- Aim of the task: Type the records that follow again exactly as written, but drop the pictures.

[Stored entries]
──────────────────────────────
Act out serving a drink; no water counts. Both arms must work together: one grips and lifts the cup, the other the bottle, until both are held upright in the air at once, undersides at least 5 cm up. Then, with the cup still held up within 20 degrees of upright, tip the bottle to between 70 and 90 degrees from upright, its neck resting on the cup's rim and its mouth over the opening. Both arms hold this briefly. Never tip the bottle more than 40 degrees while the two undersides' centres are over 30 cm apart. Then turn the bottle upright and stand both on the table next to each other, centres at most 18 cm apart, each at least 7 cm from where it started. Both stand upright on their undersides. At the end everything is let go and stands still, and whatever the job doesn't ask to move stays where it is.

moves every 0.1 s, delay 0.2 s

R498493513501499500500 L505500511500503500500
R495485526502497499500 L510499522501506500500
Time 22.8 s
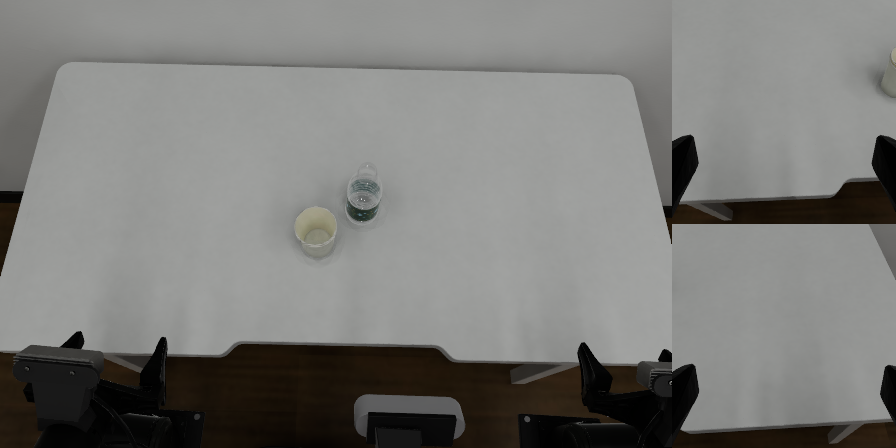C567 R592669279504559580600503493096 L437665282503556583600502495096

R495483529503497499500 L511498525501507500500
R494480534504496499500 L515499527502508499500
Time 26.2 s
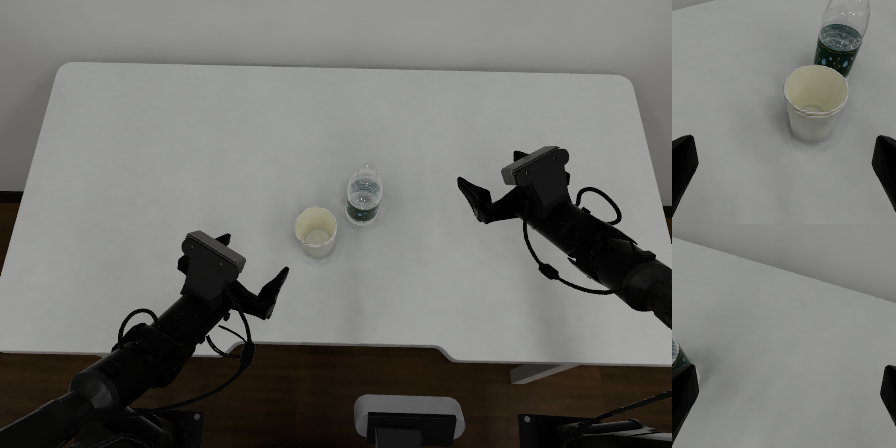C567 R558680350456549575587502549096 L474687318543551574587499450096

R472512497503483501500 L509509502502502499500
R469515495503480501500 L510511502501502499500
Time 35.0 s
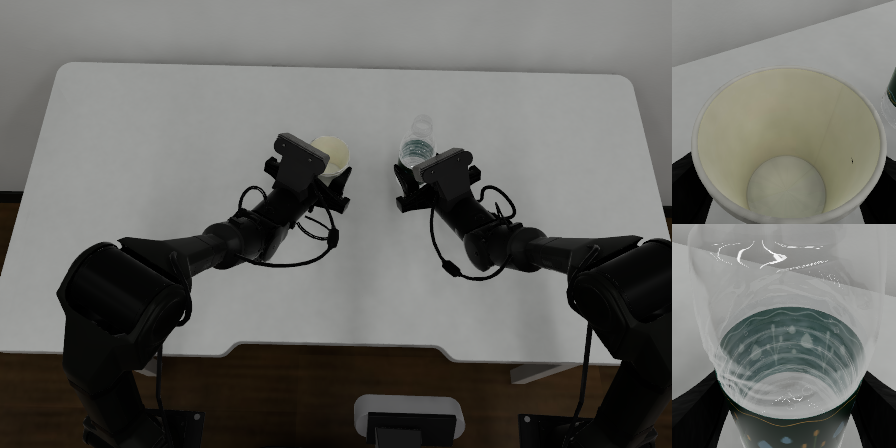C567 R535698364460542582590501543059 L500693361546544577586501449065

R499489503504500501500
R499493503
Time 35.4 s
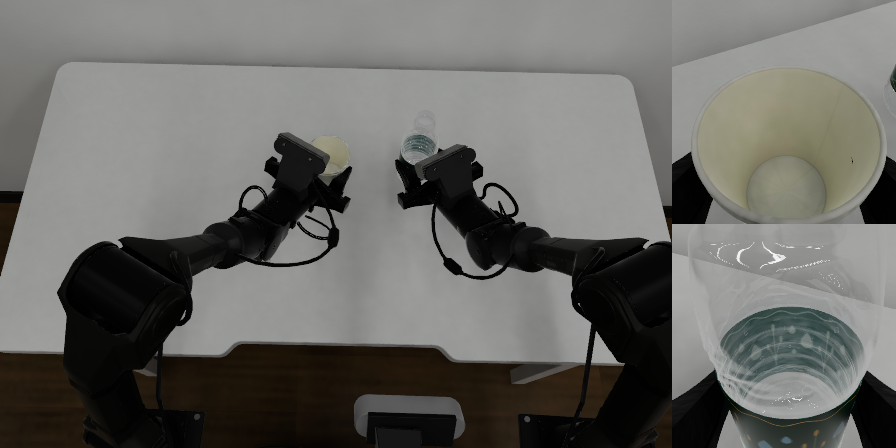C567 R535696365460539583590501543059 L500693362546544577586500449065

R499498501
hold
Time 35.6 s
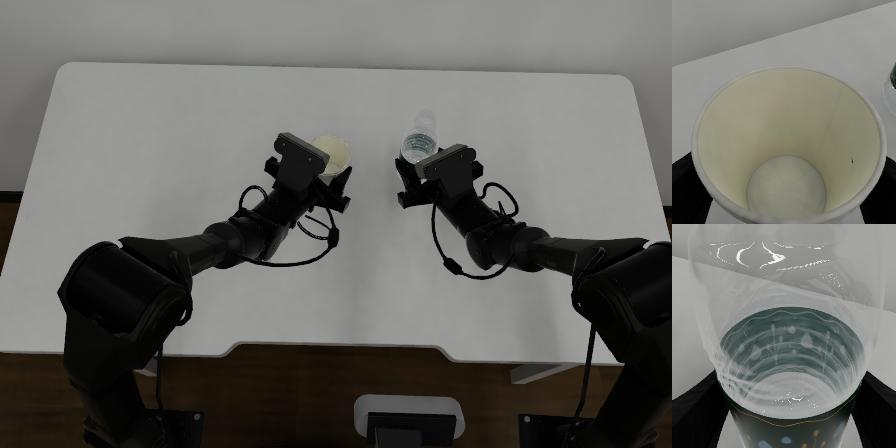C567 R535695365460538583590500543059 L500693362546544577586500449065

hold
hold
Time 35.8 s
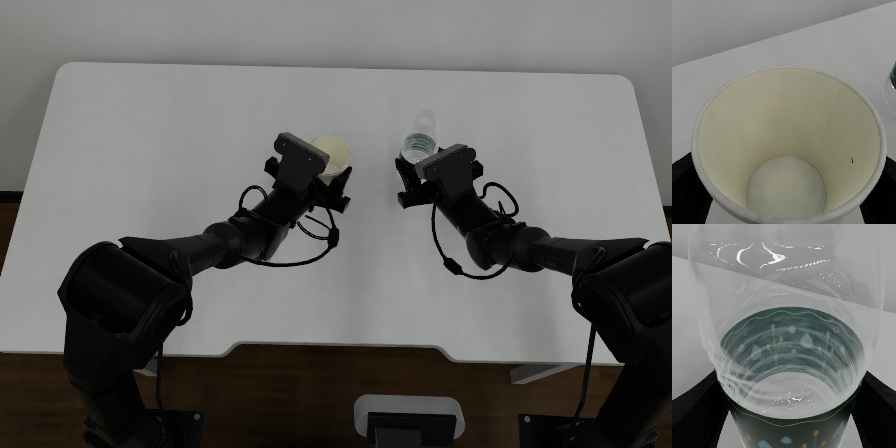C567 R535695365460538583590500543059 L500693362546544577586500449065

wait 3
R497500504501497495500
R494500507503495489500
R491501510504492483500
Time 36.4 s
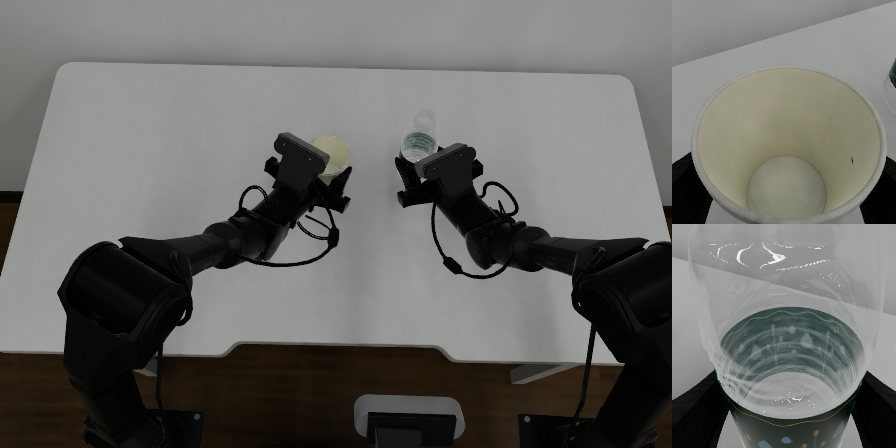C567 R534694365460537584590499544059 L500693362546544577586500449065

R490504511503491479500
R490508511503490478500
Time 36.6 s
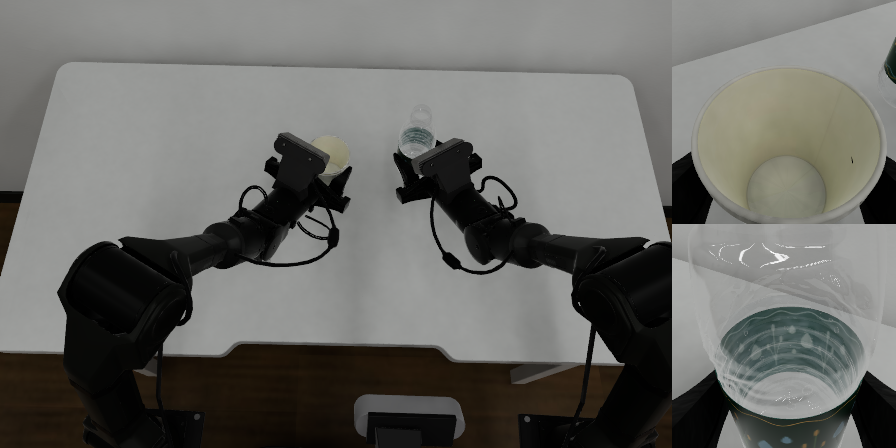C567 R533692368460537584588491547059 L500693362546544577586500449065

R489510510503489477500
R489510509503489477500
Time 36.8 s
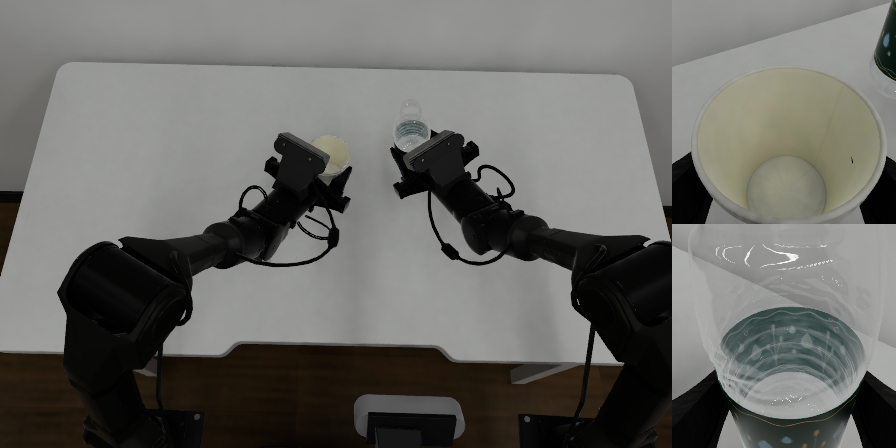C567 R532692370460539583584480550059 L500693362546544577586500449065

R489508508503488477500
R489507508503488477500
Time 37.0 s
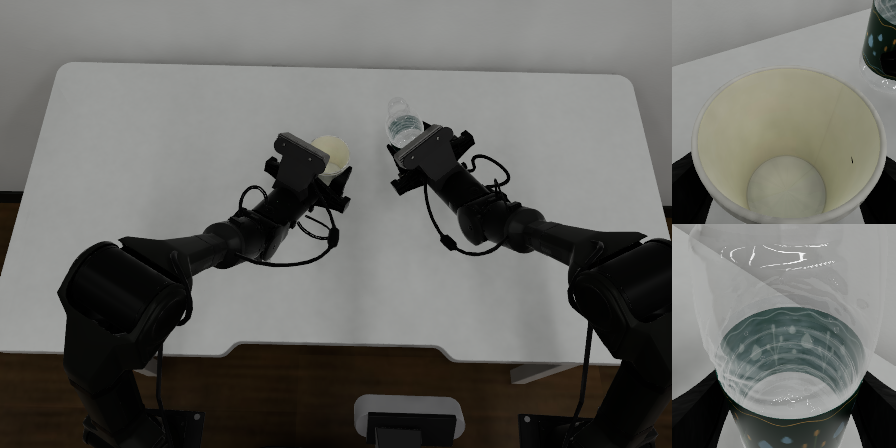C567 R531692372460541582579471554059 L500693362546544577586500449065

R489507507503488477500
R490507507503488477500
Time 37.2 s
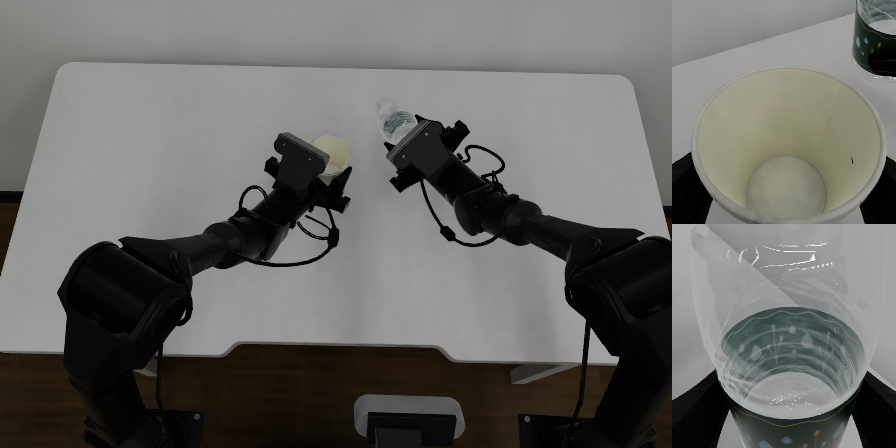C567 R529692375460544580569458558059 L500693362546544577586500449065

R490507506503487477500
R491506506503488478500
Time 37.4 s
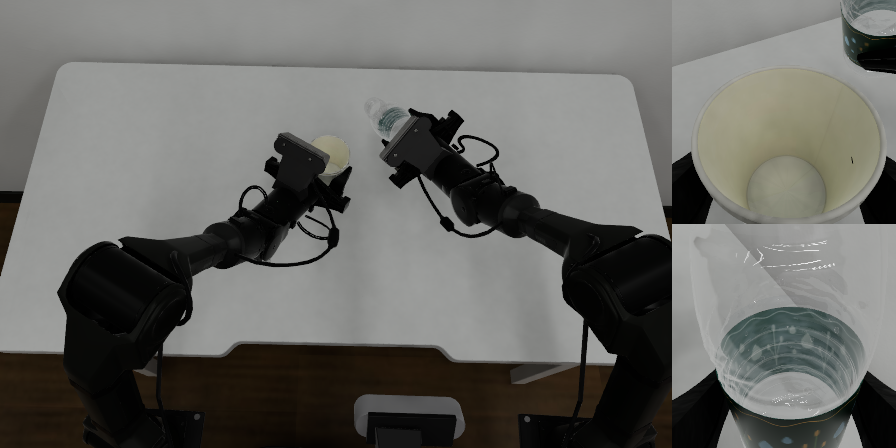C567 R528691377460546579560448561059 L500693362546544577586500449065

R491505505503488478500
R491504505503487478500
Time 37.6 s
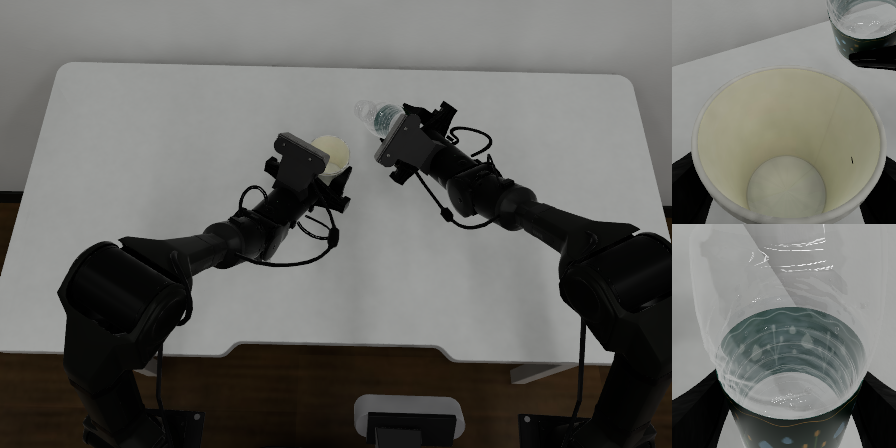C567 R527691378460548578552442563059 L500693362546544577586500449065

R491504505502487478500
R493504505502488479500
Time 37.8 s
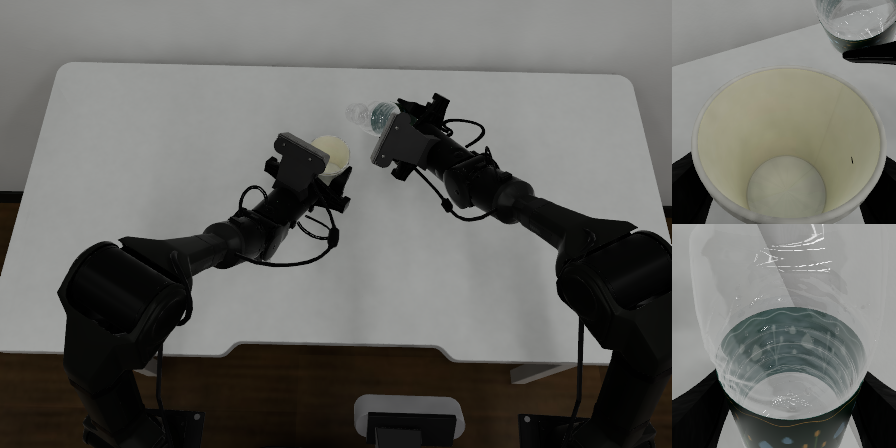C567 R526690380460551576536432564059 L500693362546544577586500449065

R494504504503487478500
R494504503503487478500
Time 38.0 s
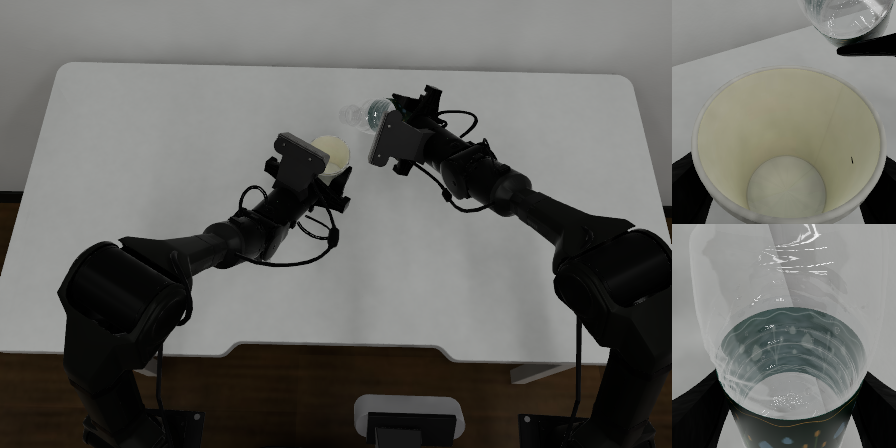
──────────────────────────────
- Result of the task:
Act out serving a drink; no water counts. Both arms must work together: one grips and lifts the cup, the other the bottle, until both are held upright in the air at once, undersides at least 5 cm up. Then, with the cup still held up within 20 degrees of upright, tip the bottle to between 70 and 90 degrees from upright, its neck resting on the cup's rim and its mouth over the opening. Both arms hold this briefly. Never tip the bottle more than 40 degrees while the two undersides' centres are over 30 cm apart. Then turn the bottle upright and stand both on the table next to each other, centres at most 18 cm apart, each at least 7 cm from where it started. Both stand upright on their undersides. At the end everything is let go and stands still, and whatever the job doesn't ask to move stays where it is.

moves every 0.1 s, delay 0.2 s

R498493513501499500500 L505500511500503500500
R495485526502497499500 L510499522501506500500
Time 22.8 s
C567 R592669279504559580600503493096 L437665282503556583600502495096

R495483529503497499500 L511498525501507500500
R494480534504496499500 L515499527502508499500
Time 26.2 s
C567 R558680350456549575587502549096 L474687318543551574587499450096

R472512497503483501500 L509509502502502499500
R469515495503480501500 L510511502501502499500
Time 35.0 s
C567 R535698364460542582590501543059 L500693361546544577586501449065

R499489503504500501500
R499493503
Time 35.4 s
C567 R535696365460539583590501543059 L500693362546544577586500449065

R499498501
hold
Time 35.6 s
C567 R535695365460538583590500543059 L500693362546544577586500449065

hold
hold
Time 35.8 s
C567 R535695365460538583590500543059 L500693362546544577586500449065

wait 3
R497500504501497495500
R494500507503495489500
R491501510504492483500
Time 36.4 s
C567 R534694365460537584590499544059 L500693362546544577586500449065

R490504511503491479500
R490508511503490478500
Time 36.6 s
C567 R533692368460537584588491547059 L500693362546544577586500449065

R489510510503489477500
R489510509503489477500
Time 36.8 s
C567 R532692370460539583584480550059 L500693362546544577586500449065

R489508508503488477500
R489507508503488477500
Time 37.0 s
C567 R531692372460541582579471554059 L500693362546544577586500449065

R489507507503488477500
R490507507503488477500
Time 37.2 s
C567 R529692375460544580569458558059 L500693362546544577586500449065

R490507506503487477500
R491506506503488478500
Time 37.4 s
C567 R528691377460546579560448561059 L500693362546544577586500449065

R491505505503488478500
R491504505503487478500
Time 37.6 s
C567 R527691378460548578552442563059 L500693362546544577586500449065

R491504505502487478500
R493504505502488479500
Time 37.8 s
C567 R526690380460551576536432564059 L500693362546544577586500449065

R494504504503487478500
R494504503503487478500
Time 38.0 s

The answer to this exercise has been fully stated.